В те времена эти заметки были полностью новаторскими. Ведь это было начало XX века – предметное отношение к детям было явлением натуральным, чтобы не сказать – желательным. Януш Корчак тогда еще только студент медицинского факультета Варшавского университета. Трудно поверить, что тот же человек, дядя Фель – как его называют племянники – через несколько лет будет считать, что только массовым террором можно спасти человечество. Что только навязанными обществу страхом и постоянной слежкой удастся установить всеобщую справедливость.

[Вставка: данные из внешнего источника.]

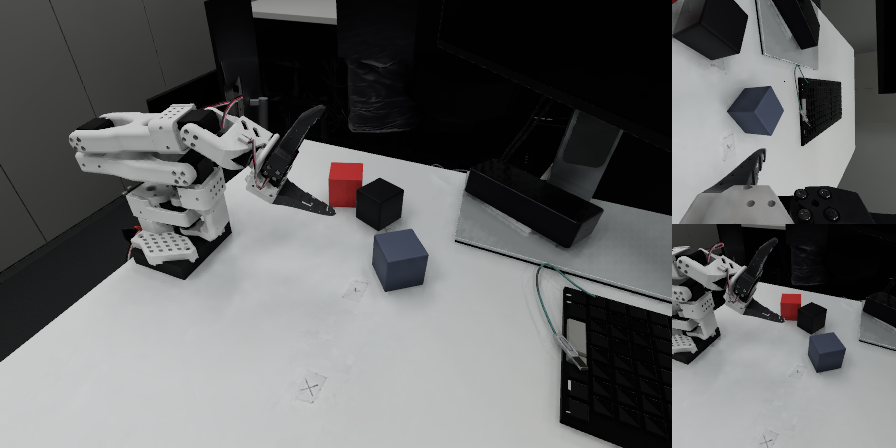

Тем не менее это правда, а не коммунистическая пропаганда: Дзержинский действительно относился к детям с особым расположением. Его жена Софья описывает, как в Кракове он собирал в своей квартире детей бедноты, живущей в ужасных условиях в этом же доме, и устраивал для них что-то в виде детского сада: он позволял им бегать, мастерил для них примитивные игрушки из спичечных коробков, а осенью – из каштанов. Случалось, – вспоминала Дзержинская, – что я заставала его пишущего за столом, а на коленях сидел малец и что-то сосредоточенно рисовал, а другой забрался сзади на стул, обхватил «Юзефа» за шею и внимательно следил за его работой488.

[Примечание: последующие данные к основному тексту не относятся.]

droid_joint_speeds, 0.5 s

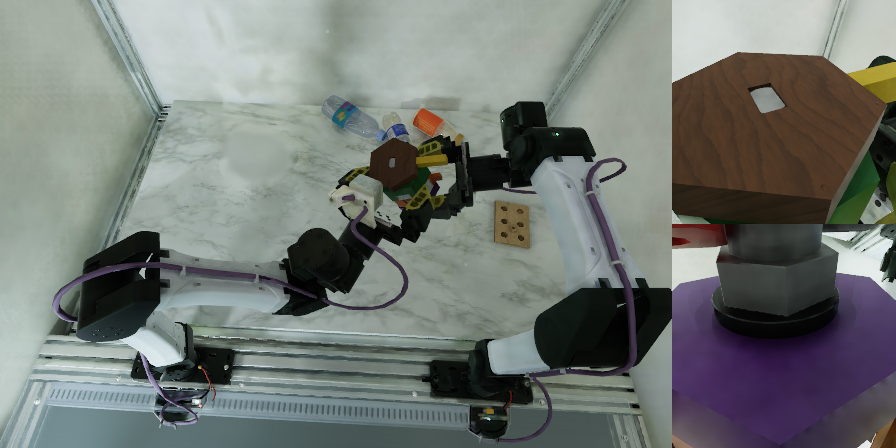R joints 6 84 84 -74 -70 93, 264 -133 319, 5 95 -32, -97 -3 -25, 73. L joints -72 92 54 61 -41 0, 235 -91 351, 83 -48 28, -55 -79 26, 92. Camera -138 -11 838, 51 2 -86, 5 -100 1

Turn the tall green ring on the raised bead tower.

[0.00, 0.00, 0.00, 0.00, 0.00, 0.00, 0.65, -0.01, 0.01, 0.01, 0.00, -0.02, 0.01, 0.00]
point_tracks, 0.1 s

После долгих лет тяжелой борьбы новая государственная должность, на которую Дзержинский был назначен в 1921 году – министра путей сообщения и ответственного за поставки зерна – дала ему неизмеримо больше удовлетворения, чем применение красного террора и даже чем успехи в разведке. НЭП создал условия, когда он, наконец, мог делать добро. Мало того, настало время, когда у него появился шанс стать спасителем в прямом смысле – спасителем сирот. Потому что он столкнется с ужасающим фактом их бездомности, насчитывающей миллионы.

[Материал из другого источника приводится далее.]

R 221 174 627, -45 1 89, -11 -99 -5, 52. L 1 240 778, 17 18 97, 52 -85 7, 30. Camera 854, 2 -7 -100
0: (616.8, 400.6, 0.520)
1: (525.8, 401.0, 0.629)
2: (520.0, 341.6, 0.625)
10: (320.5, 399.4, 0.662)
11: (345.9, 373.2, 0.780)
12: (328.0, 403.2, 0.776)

«Они скитаются толпами, непохожие на людей, издавая звуки, едва напоминающие человеческую речь. У них искаженные, звероподобные лица, свалявшиеся волосы и пустой взгляд, – вспоминал английский журналист Малколм Маггеридж, возвратившись из большевистской России. – Я видел их в Москве и Ленинграде – они сидели под мостами, подкарауливали кого-нибудь на вокзалах. Они появлялись внезапно, как стая диких обезьян, а потом разбегались и исчезали»489. Это подлинное описание детей, в подавляющем большинстве крестьянских, часто в возрасте от трех до семи лет, лишенных опеки взрослых – беспризорных, как их называли. Их сиротство было результатом мировой, а потом гражданской войны, голода, эпидемий, а также… действий ВЧК/ГПУ Комиссар просвещения Анатолий Луначарский и считавшаяся Почетным Другом Детей Надежда Крупская подсчитали, что в 1921–1923 годах беспризорных было по крайней мере шесть миллионов. На самом деле их было больше, потому что дети убегали от направляемых на места анкетеров, которые должны были ознакомиться с их ситуацией. Они были как крысы из городской канализации – неисчислимые, живущие большими стаями, разносящие болезни (в том числе венерические), занимающиеся разбоем и проституцией (как грибы после дождя возникали педофильские публичные дома), страдающие алкогольной и наркотической зависимостью – постаревшие уже в начале жизни. При этом они становились жертвами: битыми, насилованными, убиваемыми, ибо ликвидировали их без особых угрызений совести – как насекомых-вредителей. И им приходилось учиться самообороне. Горький в ужасе рассказывал Ленину, что «встречаются двенадцатилетние дети, у которых на совести уже по три убийства»490. Это если говорить о мальчиках. С девочками была другая проблема: восемьдесят процентов двенадцатилетних беременели. Если и донашивали, то бросали новорожденных, так как не были в состоянии их выкормить.